Other fatalities were reported in Antibes and Cannes.
Rescue teams at Mandelieu-la-Napoule said the water was so murky that they could not see the bodies trapped in underground car parks, where at least seven people died.
“It’s apocalyptic,” mayor Henri Leroy said. “The parking was half-emptied but there are thousands of vehicles. There could be more bodies.”
Fire engines were busy sucking water out of underground parking areas and basements.
Water coursed through Cannes, Nice and Antibes, transforming the streets of three of France’s most glamorous cities into debris-strewn rivers.
“Some cars were carried off into the sea,” Cannes mayor Davis Lisnard said.
Cannes provided emergency shelter for 120 people, Mr Lisnard said.
“We have rescued a lot of people, and we must now be vigilant against looting,” he added.
Damage in the aftermath of violent storms and floods in Biot, southeastern France.

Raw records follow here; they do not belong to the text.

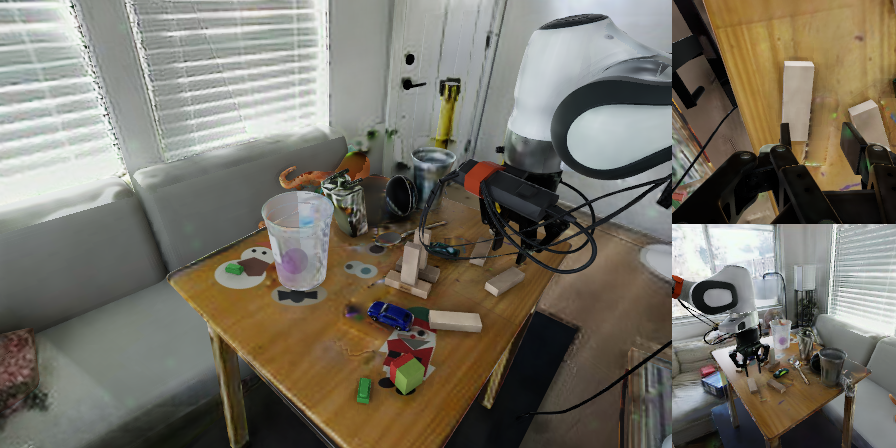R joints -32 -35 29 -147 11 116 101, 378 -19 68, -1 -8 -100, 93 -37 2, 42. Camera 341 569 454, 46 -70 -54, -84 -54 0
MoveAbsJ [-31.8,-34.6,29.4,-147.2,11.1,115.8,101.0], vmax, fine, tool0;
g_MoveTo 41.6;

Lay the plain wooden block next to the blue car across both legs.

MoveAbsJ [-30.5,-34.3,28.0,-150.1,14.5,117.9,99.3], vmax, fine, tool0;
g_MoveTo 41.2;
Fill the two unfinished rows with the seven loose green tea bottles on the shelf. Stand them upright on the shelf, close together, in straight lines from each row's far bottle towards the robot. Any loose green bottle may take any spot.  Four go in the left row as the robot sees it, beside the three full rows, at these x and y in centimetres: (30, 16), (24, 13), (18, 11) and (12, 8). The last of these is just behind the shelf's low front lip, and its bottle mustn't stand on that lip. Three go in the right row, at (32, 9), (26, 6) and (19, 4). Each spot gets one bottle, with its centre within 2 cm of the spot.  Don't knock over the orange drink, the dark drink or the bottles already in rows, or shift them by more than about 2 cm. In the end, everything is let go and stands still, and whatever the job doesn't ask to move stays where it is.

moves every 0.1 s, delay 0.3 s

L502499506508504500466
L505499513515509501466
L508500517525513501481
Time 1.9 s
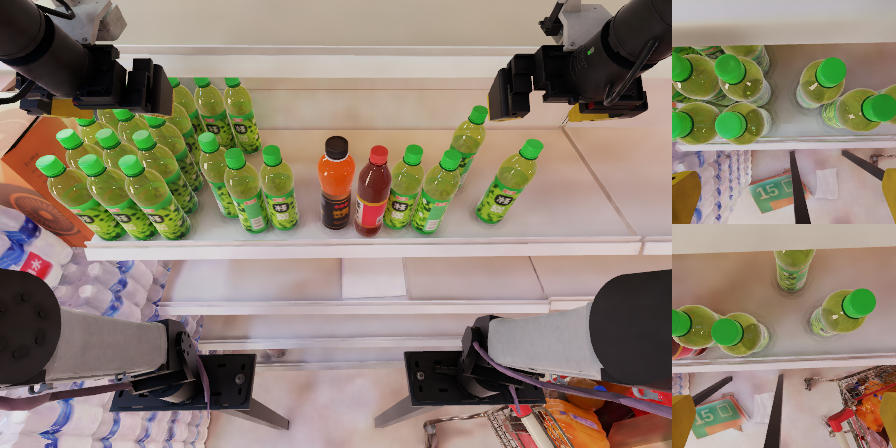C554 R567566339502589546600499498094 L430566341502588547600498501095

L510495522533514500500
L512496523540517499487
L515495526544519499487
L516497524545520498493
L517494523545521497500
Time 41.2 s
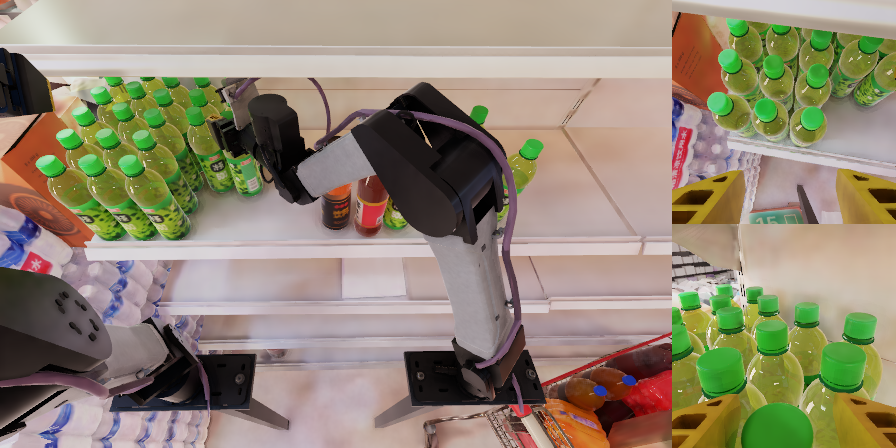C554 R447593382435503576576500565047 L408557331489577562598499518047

Photo: Getty
Mr Hollande issued a message thanking rescuers and local officials and expressed the “solidarity of the nation” to those who had been affected.

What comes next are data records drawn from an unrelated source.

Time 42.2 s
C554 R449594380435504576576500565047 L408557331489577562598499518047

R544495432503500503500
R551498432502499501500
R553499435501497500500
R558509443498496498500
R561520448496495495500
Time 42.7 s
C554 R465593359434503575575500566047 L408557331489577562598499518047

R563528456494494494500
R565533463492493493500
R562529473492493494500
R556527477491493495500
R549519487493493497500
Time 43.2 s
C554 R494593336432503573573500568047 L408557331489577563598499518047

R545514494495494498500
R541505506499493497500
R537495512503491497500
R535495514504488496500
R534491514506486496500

About 27,000 homes remained without power early on Sunday, 14,000 of them in Cannes alone.
Communications to the region – one of the wealthiest in France, and a magnet for visitors from around the world – were badly hit.
About 500 people, many of them British and Danish tourists, were stranded at Nice airport.
About a dozen trains were halted at local stations.
The A8 motorway near Antibes was flooded when a small river, the Brague, burst its banks.
Nice’s mayor’s office estimated the city had received 10 per cent of its average annual rainfall in the past two days.
By dawn, the worst storms had passed over the French mainland and were headed for the Italian coast, Meteo-France said.
The region’s worst flood in the past 25 years was in June 2010, when 25 people were killed.